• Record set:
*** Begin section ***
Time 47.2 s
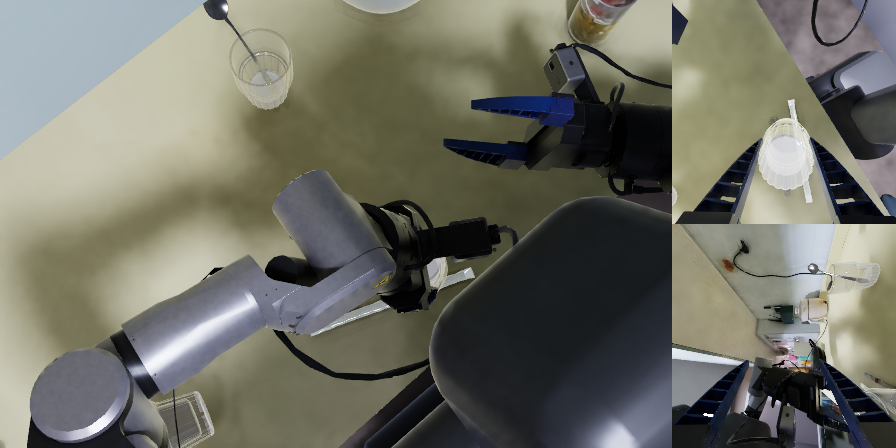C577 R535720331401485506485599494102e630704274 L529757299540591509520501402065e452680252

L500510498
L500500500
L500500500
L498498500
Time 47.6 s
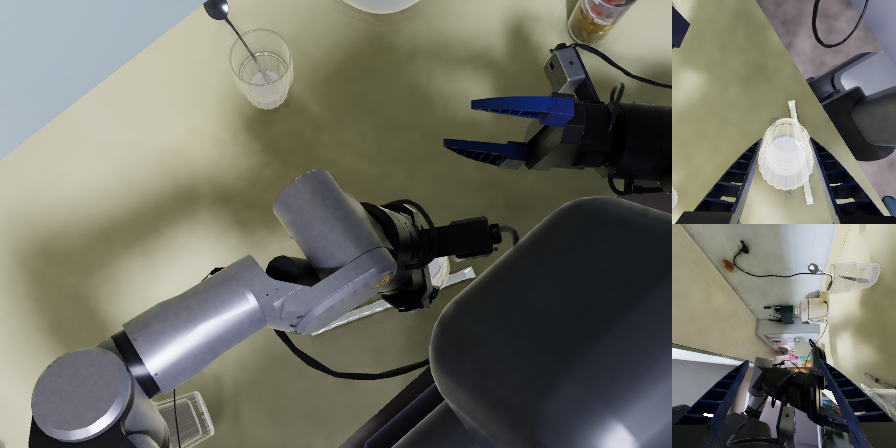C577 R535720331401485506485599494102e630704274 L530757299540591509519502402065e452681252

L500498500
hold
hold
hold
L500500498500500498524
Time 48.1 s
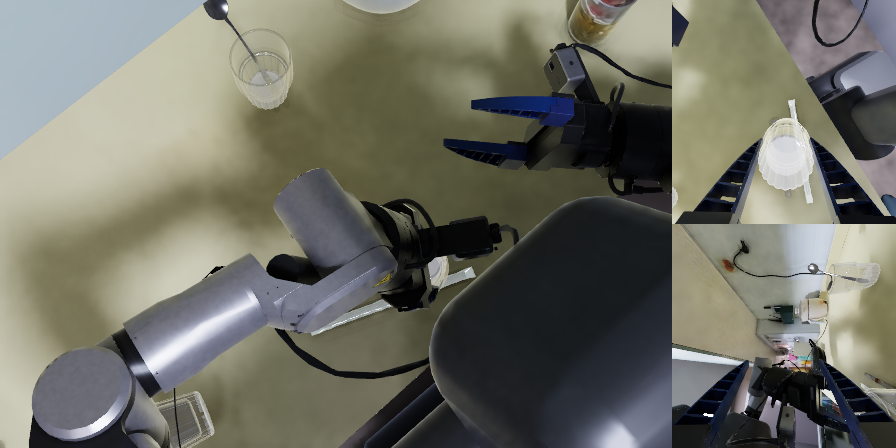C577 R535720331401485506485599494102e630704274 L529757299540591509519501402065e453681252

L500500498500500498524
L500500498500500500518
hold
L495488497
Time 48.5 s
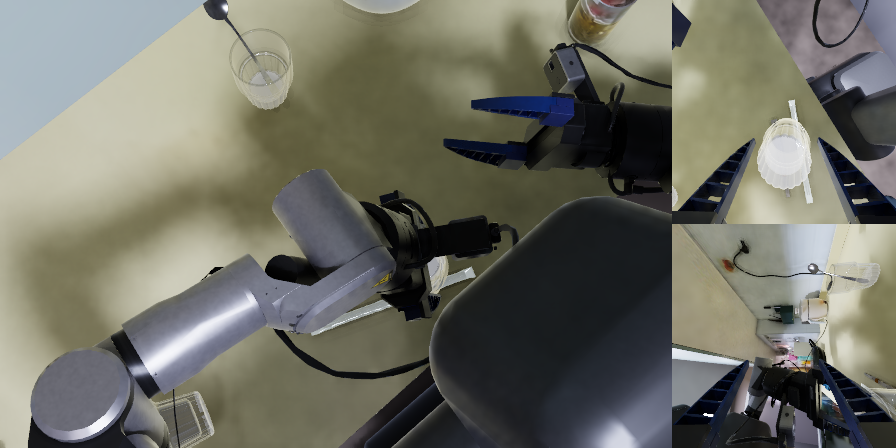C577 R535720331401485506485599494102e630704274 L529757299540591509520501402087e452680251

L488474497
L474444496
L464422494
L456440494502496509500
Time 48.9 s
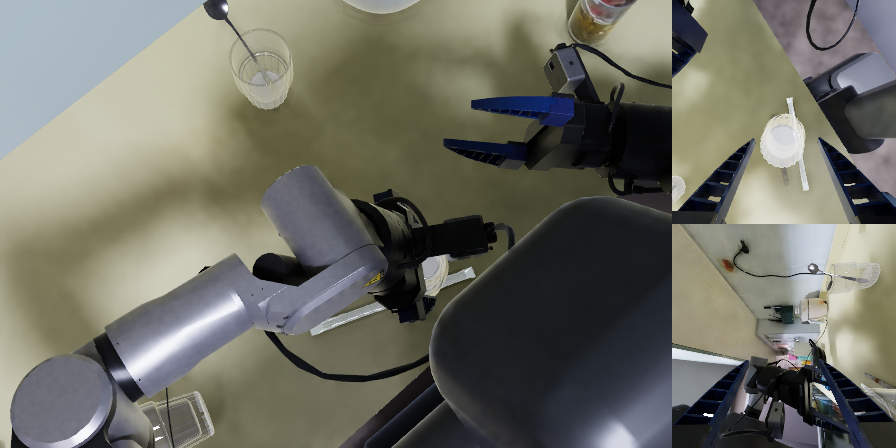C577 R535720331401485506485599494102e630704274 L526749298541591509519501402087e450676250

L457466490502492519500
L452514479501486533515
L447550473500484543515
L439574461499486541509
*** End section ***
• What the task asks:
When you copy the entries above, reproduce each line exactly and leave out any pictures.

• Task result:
Time 47.2 s
C577 R535720331401485506485599494102e630704274 L529757299540591509520501402065e452680252

L500510498
L500500500
L500500500
L498498500
Time 47.6 s
C577 R535720331401485506485599494102e630704274 L530757299540591509519502402065e452681252

L500498500
hold
hold
hold
L500500498500500498524
Time 48.1 s
C577 R535720331401485506485599494102e630704274 L529757299540591509519501402065e453681252

L500500498500500498524
L500500498500500500518
hold
L495488497
Time 48.5 s
C577 R535720331401485506485599494102e630704274 L529757299540591509520501402087e452680251

L488474497
L474444496
L464422494
L456440494502496509500
Time 48.9 s
C577 R535720331401485506485599494102e630704274 L526749298541591509519501402087e450676250

L457466490502492519500
L452514479501486533515
L447550473500484543515
L439574461499486541509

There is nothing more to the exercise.